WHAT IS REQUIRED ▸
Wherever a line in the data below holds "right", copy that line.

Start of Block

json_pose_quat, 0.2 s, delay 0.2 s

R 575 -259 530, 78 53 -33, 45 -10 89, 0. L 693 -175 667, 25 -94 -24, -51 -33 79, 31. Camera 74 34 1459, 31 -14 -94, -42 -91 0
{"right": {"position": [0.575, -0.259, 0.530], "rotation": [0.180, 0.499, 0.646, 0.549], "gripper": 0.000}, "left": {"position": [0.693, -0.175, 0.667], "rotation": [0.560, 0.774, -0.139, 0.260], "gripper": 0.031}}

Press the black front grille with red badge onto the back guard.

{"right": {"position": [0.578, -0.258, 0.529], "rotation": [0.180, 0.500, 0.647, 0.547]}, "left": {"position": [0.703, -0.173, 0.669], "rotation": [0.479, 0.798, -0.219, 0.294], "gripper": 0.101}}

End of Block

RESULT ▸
{"right": {"position": [0.575, -0.259, 0.530], "rotation": [0.180, 0.499, 0.646, 0.549], "gripper": 0.000}, "left": {"position": [0.693, -0.175, 0.667], "rotation": [0.560, 0.774, -0.139, 0.260], "gripper": 0.031}}
{"right": {"position": [0.578, -0.258, 0.529], "rotation": [0.180, 0.500, 0.647, 0.547]}, "left": {"position": [0.703, -0.173, 0.669], "rotation": [0.479, 0.798, -0.219, 0.294], "gripper": 0.101}}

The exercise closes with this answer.